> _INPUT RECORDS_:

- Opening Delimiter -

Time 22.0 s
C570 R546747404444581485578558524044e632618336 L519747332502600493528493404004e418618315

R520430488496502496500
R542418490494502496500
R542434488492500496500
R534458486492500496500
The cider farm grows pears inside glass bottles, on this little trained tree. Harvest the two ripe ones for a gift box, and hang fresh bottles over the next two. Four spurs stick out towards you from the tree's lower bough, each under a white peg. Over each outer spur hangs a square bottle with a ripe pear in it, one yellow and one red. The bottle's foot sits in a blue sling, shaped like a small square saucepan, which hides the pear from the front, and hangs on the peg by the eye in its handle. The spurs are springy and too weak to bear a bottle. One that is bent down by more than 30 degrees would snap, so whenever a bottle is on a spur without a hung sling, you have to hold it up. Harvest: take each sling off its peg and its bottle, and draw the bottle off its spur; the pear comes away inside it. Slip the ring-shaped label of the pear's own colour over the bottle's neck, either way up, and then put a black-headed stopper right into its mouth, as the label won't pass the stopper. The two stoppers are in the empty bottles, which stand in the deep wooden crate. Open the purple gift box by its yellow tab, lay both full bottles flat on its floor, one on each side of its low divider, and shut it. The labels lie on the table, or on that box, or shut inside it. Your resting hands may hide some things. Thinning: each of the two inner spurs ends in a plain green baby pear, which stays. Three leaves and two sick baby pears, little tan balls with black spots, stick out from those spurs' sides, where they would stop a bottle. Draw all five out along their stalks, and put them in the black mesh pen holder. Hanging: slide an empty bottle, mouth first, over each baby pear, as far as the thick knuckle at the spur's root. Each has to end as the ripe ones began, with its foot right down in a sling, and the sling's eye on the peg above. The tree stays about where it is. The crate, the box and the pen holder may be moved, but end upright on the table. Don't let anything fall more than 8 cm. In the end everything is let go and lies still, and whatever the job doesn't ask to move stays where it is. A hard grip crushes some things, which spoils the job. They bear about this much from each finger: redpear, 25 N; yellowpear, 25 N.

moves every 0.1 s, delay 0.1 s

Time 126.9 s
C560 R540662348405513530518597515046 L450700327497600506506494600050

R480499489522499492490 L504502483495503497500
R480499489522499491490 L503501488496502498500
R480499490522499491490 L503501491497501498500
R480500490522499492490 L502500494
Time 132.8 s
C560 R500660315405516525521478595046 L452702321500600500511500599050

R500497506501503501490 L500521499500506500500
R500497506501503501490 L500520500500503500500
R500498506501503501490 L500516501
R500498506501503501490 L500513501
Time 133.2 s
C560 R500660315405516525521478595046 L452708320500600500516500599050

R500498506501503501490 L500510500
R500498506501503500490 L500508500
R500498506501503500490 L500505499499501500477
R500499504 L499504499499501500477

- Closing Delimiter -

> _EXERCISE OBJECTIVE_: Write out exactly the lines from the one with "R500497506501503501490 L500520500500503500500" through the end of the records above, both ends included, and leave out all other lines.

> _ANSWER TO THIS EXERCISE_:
R500497506501503501490 L500520500500503500500
R500498506501503501490 L500516501
R500498506501503501490 L500513501
Time 133.2 s
C560 R500660315405516525521478595046 L452708320500600500516500599050

R500498506501503501490 L500510500
R500498506501503500490 L500508500
R500498506501503500490 L500505499499501500477
R500499504 L499504499499501500477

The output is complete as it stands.